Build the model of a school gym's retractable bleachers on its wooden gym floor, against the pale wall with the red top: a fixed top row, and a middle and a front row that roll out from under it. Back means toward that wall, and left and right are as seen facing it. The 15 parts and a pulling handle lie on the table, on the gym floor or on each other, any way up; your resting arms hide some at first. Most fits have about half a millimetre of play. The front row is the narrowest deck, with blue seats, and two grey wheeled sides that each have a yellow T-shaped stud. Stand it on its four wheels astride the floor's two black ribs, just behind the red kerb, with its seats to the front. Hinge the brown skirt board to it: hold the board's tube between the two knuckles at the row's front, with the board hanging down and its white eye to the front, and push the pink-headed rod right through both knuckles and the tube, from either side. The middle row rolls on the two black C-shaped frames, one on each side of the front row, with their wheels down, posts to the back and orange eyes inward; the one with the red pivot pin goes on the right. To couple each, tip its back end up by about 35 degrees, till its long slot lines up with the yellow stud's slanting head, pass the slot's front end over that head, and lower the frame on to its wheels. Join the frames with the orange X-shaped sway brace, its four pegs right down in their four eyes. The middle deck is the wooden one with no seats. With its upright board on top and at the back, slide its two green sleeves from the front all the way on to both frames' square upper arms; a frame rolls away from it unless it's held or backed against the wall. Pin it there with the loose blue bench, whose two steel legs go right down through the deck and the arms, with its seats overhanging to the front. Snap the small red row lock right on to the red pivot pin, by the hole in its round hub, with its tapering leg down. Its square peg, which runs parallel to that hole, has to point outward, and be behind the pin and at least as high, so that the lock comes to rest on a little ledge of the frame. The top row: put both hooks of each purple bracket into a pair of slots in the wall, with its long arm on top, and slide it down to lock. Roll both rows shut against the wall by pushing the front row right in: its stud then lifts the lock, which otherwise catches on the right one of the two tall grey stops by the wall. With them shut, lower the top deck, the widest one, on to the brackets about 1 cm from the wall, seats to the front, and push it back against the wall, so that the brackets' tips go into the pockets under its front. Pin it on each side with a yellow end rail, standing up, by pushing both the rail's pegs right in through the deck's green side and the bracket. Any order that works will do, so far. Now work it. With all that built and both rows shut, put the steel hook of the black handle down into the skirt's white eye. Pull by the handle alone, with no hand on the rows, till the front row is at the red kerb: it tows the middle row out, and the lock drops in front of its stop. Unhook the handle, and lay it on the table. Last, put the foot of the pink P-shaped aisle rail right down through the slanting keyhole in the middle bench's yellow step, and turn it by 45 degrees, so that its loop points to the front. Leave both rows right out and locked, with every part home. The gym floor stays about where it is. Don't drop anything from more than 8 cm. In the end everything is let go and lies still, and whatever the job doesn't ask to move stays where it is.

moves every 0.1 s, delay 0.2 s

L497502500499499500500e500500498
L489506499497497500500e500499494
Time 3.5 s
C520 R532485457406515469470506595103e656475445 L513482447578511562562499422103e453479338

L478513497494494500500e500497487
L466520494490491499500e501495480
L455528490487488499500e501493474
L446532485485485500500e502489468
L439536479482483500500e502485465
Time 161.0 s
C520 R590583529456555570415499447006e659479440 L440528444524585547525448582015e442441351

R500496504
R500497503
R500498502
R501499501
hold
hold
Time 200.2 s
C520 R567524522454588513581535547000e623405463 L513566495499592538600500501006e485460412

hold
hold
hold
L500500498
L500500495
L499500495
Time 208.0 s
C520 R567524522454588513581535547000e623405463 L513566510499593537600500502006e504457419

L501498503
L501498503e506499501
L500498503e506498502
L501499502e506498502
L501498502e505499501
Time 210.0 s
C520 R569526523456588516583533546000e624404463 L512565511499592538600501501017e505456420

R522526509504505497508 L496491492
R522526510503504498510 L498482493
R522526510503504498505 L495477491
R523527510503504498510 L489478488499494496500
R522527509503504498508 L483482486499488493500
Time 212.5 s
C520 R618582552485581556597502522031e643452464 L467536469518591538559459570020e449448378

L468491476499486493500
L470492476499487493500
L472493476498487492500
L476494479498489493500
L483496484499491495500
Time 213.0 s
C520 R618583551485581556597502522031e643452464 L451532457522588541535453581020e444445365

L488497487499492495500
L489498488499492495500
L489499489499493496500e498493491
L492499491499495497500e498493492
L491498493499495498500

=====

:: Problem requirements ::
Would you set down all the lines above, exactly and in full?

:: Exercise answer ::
Build the model of a school gym's retractable bleachers on its wooden gym floor, against the pale wall with the red top: a fixed top row, and a middle and a front row that roll out from under it. Back means toward that wall, and left and right are as seen facing it. The 15 parts and a pulling handle lie on the table, on the gym floor or on each other, any way up; your resting arms hide some at first. Most fits have about half a millimetre of play. The front row is the narrowest deck, with blue seats, and two grey wheeled sides that each have a yellow T-shaped stud. Stand it on its four wheels astride the floor's two black ribs, just behind the red kerb, with its seats to the front. Hinge the brown skirt board to it: hold the board's tube between the two knuckles at the row's front, with the board hanging down and its white eye to the front, and push the pink-headed rod right through both knuckles and the tube, from either side. The middle row rolls on the two black C-shaped frames, one on each side of the front row, with their wheels down, posts to the back and orange eyes inward; the one with the red pivot pin goes on the right. To couple each, tip its back end up by about 35 degrees, till its long slot lines up with the yellow stud's slanting head, pass the slot's front end over that head, and lower the frame on to its wheels. Join the frames with the orange X-shaped sway brace, its four pegs right down in their four eyes. The middle deck is the wooden one with no seats. With its upright board on top and at the back, slide its two green sleeves from the front all the way on to both frames' square upper arms; a frame rolls away from it unless it's held or backed against the wall. Pin it there with the loose blue bench, whose two steel legs go right down through the deck and the arms, with its seats overhanging to the front. Snap the small red row lock right on to the red pivot pin, by the hole in its round hub, with its tapering leg down. Its square peg, which runs parallel to that hole, has to point outward, and be behind the pin and at least as high, so that the lock comes to rest on a little ledge of the frame. The top row: put both hooks of each purple bracket into a pair of slots in the wall, with its long arm on top, and slide it down to lock. Roll both rows shut against the wall by pushing the front row right in: its stud then lifts the lock, which otherwise catches on the right one of the two tall grey stops by the wall. With them shut, lower the top deck, the widest one, on to the brackets about 1 cm from the wall, seats to the front, and push it back against the wall, so that the brackets' tips go into the pockets under its front. Pin it on each side with a yellow end rail, standing up, by pushing both the rail's pegs right in through the deck's green side and the bracket. Any order that works will do, so far. Now work it. With all that built and both rows shut, put the steel hook of the black handle down into the skirt's white eye. Pull by the handle alone, with no hand on the rows, till the front row is at the red kerb: it tows the middle row out, and the lock drops in front of its stop. Unhook the handle, and lay it on the table. Last, put the foot of the pink P-shaped aisle rail right down through the slanting keyhole in the middle bench's yellow step, and turn it by 45 degrees, so that its loop points to the front. Leave both rows right out and locked, with every part home. The gym floor stays about where it is. Don't drop anything from more than 8 cm. In the end everything is let go and lies still, and whatever the job doesn't ask to move stays where it is.

moves every 0.1 s, delay 0.2 s

L497502500499499500500e500500498
L489506499497497500500e500499494
Time 3.5 s
C520 R532485457406515469470506595103e656475445 L513482447578511562562499422103e453479338

L478513497494494500500e500497487
L466520494490491499500e501495480
L455528490487488499500e501493474
L446532485485485500500e502489468
L439536479482483500500e502485465
Time 161.0 s
C520 R590583529456555570415499447006e659479440 L440528444524585547525448582015e442441351

R500496504
R500497503
R500498502
R501499501
hold
hold
Time 200.2 s
C520 R567524522454588513581535547000e623405463 L513566495499592538600500501006e485460412

hold
hold
hold
L500500498
L500500495
L499500495
Time 208.0 s
C520 R567524522454588513581535547000e623405463 L513566510499593537600500502006e504457419

L501498503
L501498503e506499501
L500498503e506498502
L501499502e506498502
L501498502e505499501
Time 210.0 s
C520 R569526523456588516583533546000e624404463 L512565511499592538600501501017e505456420

R522526509504505497508 L496491492
R522526510503504498510 L498482493
R522526510503504498505 L495477491
R523527510503504498510 L489478488499494496500
R522527509503504498508 L483482486499488493500
Time 212.5 s
C520 R618582552485581556597502522031e643452464 L467536469518591538559459570020e449448378

L468491476499486493500
L470492476499487493500
L472493476498487492500
L476494479498489493500
L483496484499491495500
Time 213.0 s
C520 R618583551485581556597502522031e643452464 L451532457522588541535453581020e444445365

L488497487499492495500
L489498488499492495500
L489499489499493496500e498493491
L492499491499495497500e498493492
L491498493499495498500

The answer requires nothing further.